52/52 XCTest (6 new, incl. a full rename→artifacts→voiceprint round-trip on disk).
New 'Recap' phase — turns speakers.json into a human-readable recap, leveraging
recap-relay's proven logic/prompts but calling the Spark gateway's OpenAI-compatible
/v1/chat/completions directly (same host/TLS as label-merge; Qwen3-35B). We start
from already-named speakers (label-merge), so recap-relay's speaker clustering +
name-inference are skipped entirely.
- GatewayLLMClient: /v1/chat/completions (JSON mode), model discovery via
/api/endpoints, TLS-skip reuse, 503 retry, sequential.
- RecapAnalyzer: speakers.json → numbered [N] (MM:SS) Name: text transcript →
time-windowed analyze (single window for short calls, 18min/2min overlap for long)
→ stitch/dedup topic sections → meeting extras (TLDR/decisions/action_items/
open_questions/key_quotes). Defensive JSON parsing of LLM output.
- RecapRenderer: writes transcript.md + a self-contained dark-theme recap.html
(topic sections w/ collapsible transcripts, extras panels, speaker color chips,
full timestamped speaker-attributed transcript, print styles).
- SessionController.buildRecap: best-effort after speakers.json (gated by
settings.recapEnabled); surfaces recapURL → menu 'Open recap'. Skips silently if
the gateway has no LLM. Settings toggle added.
Validated END-TO-END on the real Meet session against the live gateway: dual-channel
transcription → 3 topic sections + accurate TLDR + key quotes; 'Go Bitcoin'
correctly attributed to the remote speaker. 46/46 XCTest (10 new).
Visual capture falls back to audio-only silently, so the user couldn't tell if
it attached on a real call. SessionInfo now carries visualSegmentCount (nil =
audio-only; a count = visual ran, with that many vision-detected speaker
segments), shown in the menu as '… · N visual segments' or '… · audio-only'.
Makes the pending live-call validation unambiguous.

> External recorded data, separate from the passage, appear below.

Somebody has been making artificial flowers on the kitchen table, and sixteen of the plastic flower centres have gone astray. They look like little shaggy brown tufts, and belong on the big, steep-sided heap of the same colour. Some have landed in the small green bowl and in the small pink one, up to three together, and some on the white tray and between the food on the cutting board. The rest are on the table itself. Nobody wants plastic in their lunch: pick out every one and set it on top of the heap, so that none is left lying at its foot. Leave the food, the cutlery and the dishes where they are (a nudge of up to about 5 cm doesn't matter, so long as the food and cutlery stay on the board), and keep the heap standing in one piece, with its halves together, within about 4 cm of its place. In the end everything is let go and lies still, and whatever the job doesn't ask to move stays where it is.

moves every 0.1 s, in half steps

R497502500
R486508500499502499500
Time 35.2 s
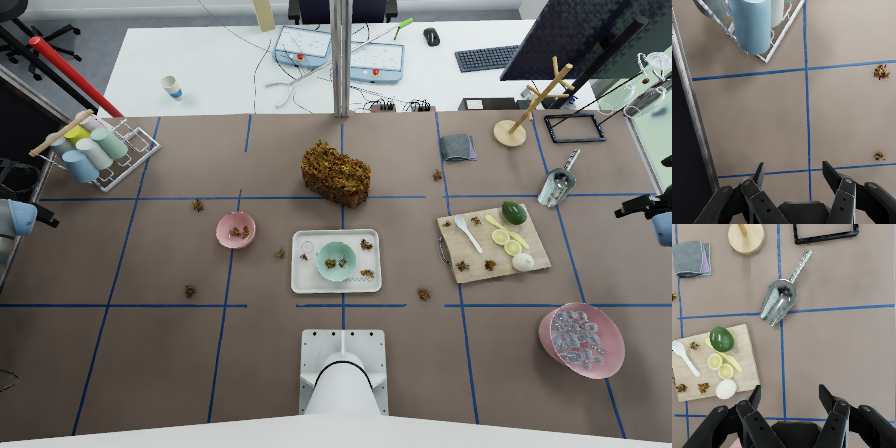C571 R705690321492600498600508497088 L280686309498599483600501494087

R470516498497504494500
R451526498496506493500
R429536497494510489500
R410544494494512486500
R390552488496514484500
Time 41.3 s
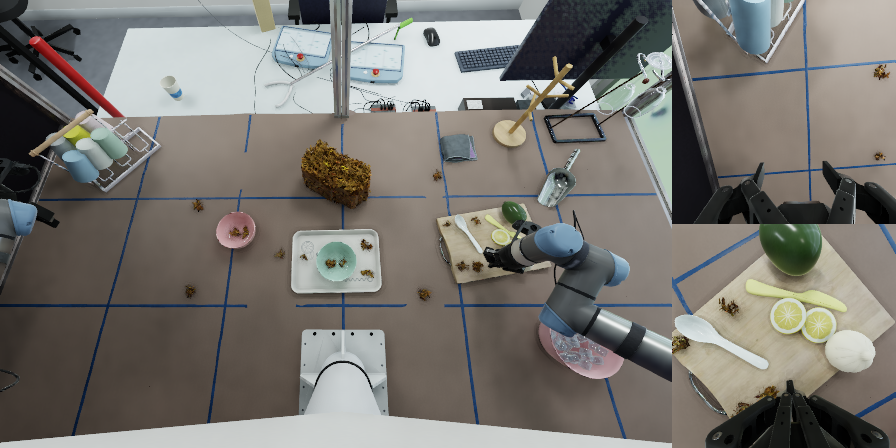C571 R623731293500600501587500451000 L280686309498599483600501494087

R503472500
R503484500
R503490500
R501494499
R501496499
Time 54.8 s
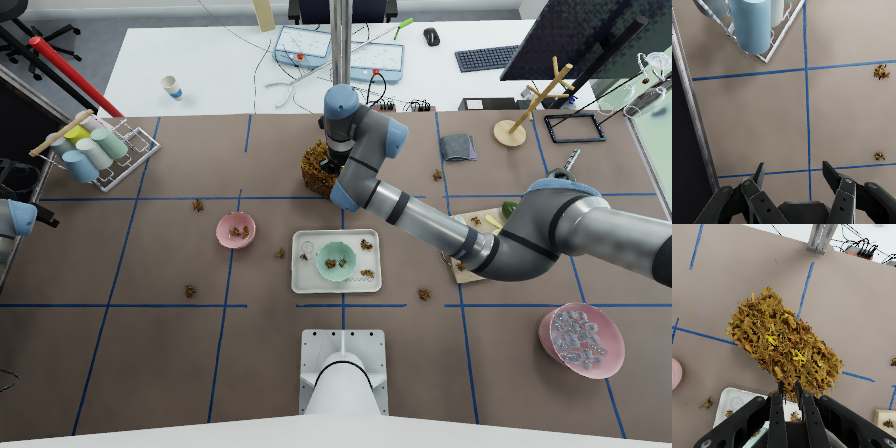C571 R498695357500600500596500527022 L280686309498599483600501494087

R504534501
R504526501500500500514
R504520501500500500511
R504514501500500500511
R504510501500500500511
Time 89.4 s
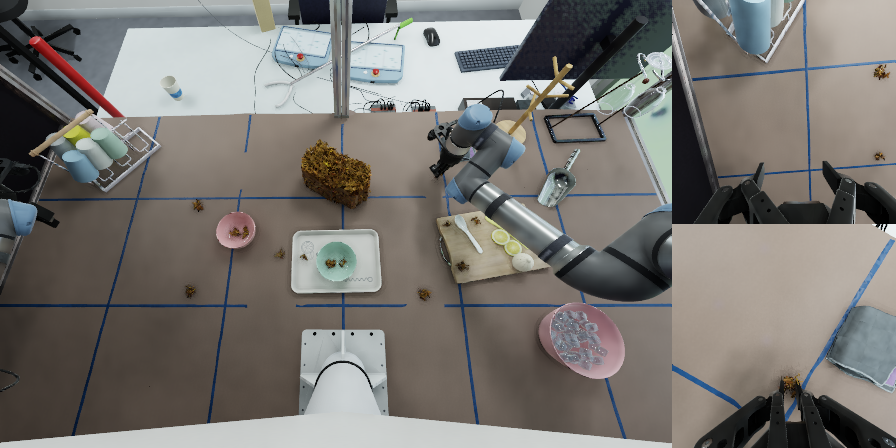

AudioRecorder captures system audio (ScreenCaptureKit) + mic (AVAudioEngine) on a
single serial ioQueue, one shared monotonic t0, time-driven writers (pad gaps /
trim overlaps) so tracks stay aligned, and an energy mic-VAD for 'self' spans.
AudioMixer sums the aligned tracks into mixed_mono_16k.wav. SessionController
drives a serialized start/stop state machine, writes the session folder +
self_vad.json, exposes live level meters, and finalizes on quit.
Hardening from review: ioQueue single-domain (no races), stop() never hangs
(mic-first teardown + bounded stopCapture), layout-agnostic mic deep-copy,
discard-only video output to keep SCStream alive, VAD lockstep on committed
frames, stable signing team in project.yml, single-instance enforcement.